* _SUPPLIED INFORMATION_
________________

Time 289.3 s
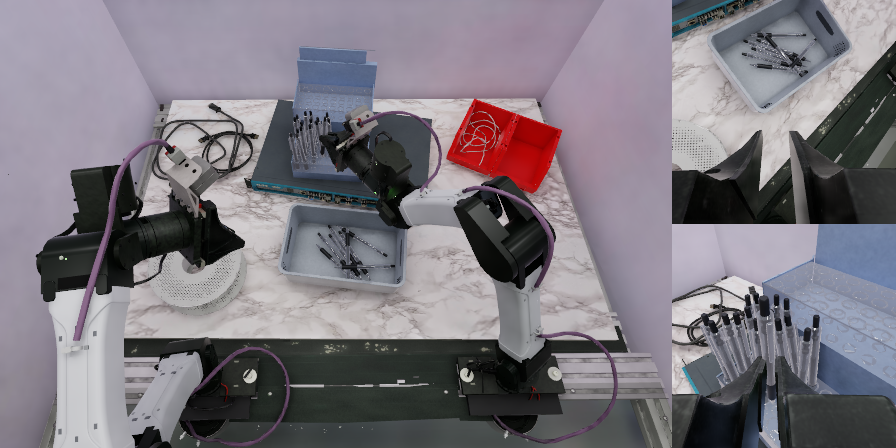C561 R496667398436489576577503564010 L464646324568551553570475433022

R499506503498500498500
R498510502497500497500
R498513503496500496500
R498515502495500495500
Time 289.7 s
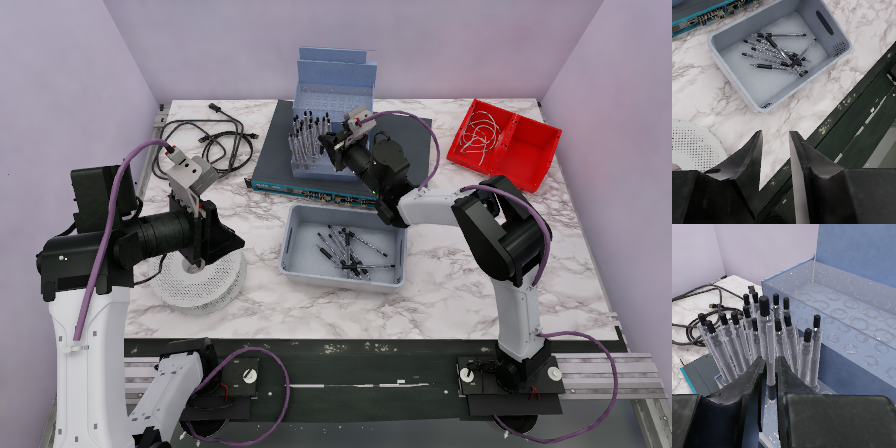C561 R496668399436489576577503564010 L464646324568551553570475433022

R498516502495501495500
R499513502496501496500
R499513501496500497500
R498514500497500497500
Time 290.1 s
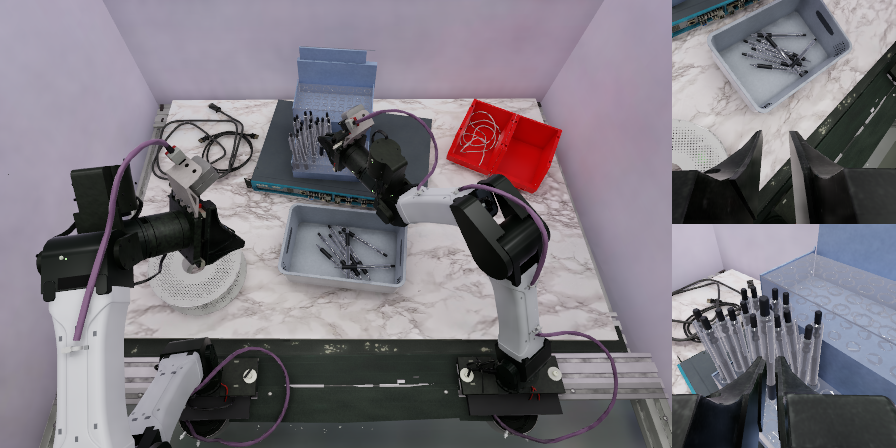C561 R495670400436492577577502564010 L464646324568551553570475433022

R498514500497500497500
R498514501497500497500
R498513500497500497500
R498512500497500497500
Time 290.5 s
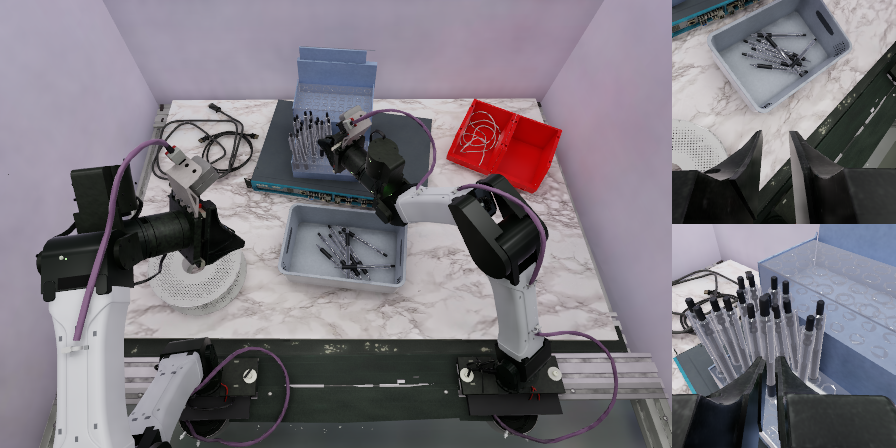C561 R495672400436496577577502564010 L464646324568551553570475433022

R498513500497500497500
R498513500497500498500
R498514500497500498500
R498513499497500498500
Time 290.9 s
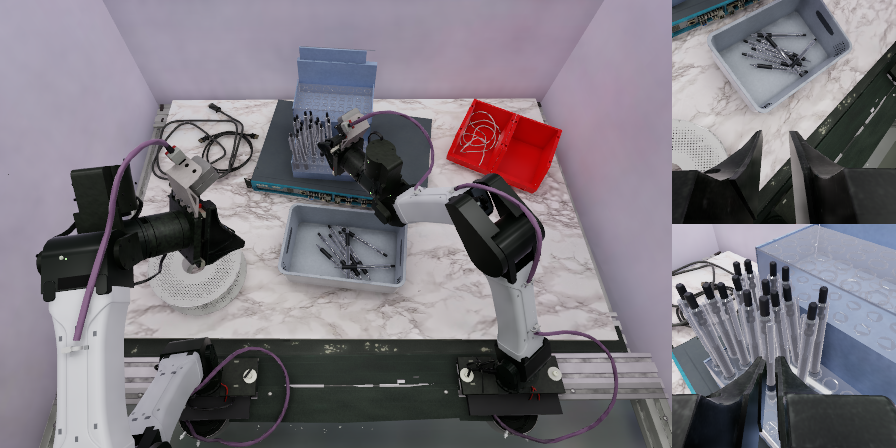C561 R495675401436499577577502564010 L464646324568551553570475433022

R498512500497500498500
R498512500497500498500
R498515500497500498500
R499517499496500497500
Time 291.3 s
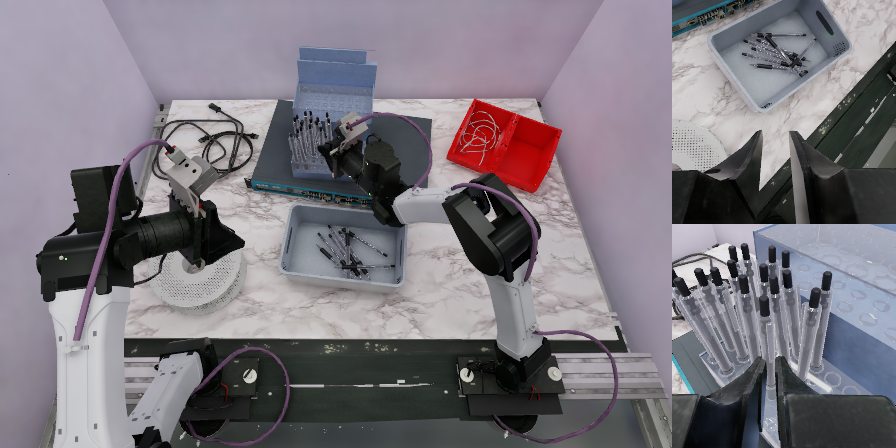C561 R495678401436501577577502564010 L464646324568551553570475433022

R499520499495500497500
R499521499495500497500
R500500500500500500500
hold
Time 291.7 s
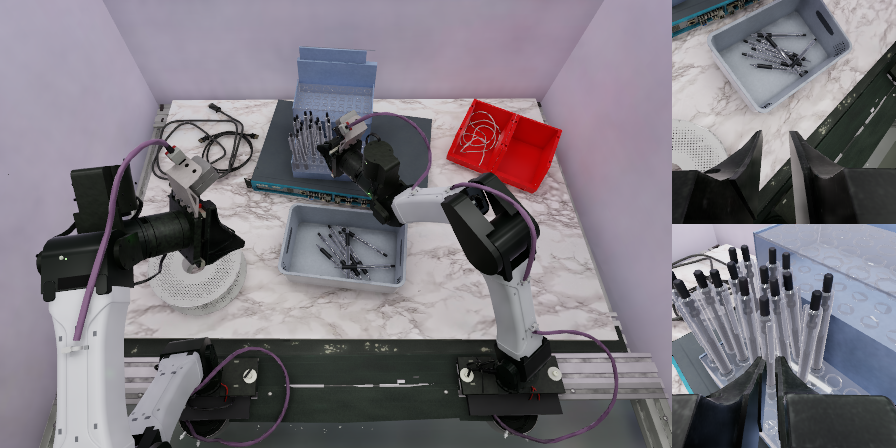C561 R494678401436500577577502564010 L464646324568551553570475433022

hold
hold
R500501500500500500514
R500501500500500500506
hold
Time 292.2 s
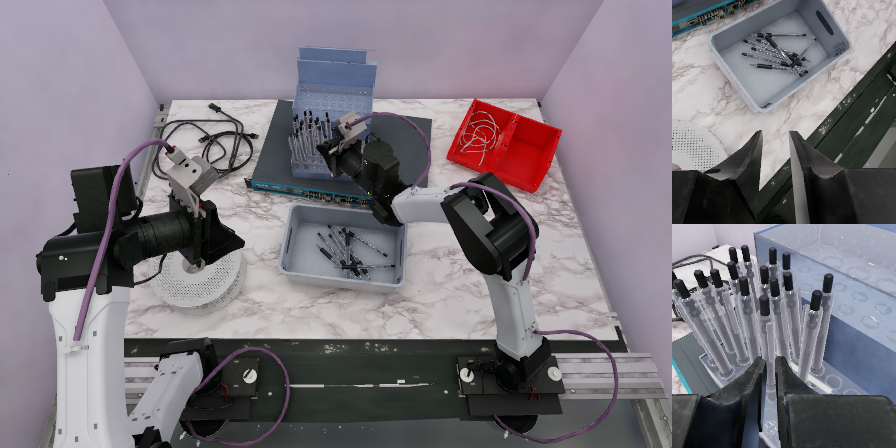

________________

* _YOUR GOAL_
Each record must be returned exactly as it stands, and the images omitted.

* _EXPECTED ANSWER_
Time 289.3 s
C561 R496667398436489576577503564010 L464646324568551553570475433022

R499506503498500498500
R498510502497500497500
R498513503496500496500
R498515502495500495500
Time 289.7 s
C561 R496668399436489576577503564010 L464646324568551553570475433022

R498516502495501495500
R499513502496501496500
R499513501496500497500
R498514500497500497500
Time 290.1 s
C561 R495670400436492577577502564010 L464646324568551553570475433022

R498514500497500497500
R498514501497500497500
R498513500497500497500
R498512500497500497500
Time 290.5 s
C561 R495672400436496577577502564010 L464646324568551553570475433022

R498513500497500497500
R498513500497500498500
R498514500497500498500
R498513499497500498500
Time 290.9 s
C561 R495675401436499577577502564010 L464646324568551553570475433022

R498512500497500498500
R498512500497500498500
R498515500497500498500
R499517499496500497500
Time 291.3 s
C561 R495678401436501577577502564010 L464646324568551553570475433022

R499520499495500497500
R499521499495500497500
R500500500500500500500
hold
Time 291.7 s
C561 R494678401436500577577502564010 L464646324568551553570475433022

hold
hold
R500501500500500500514
R500501500500500500506
hold
Time 292.2 s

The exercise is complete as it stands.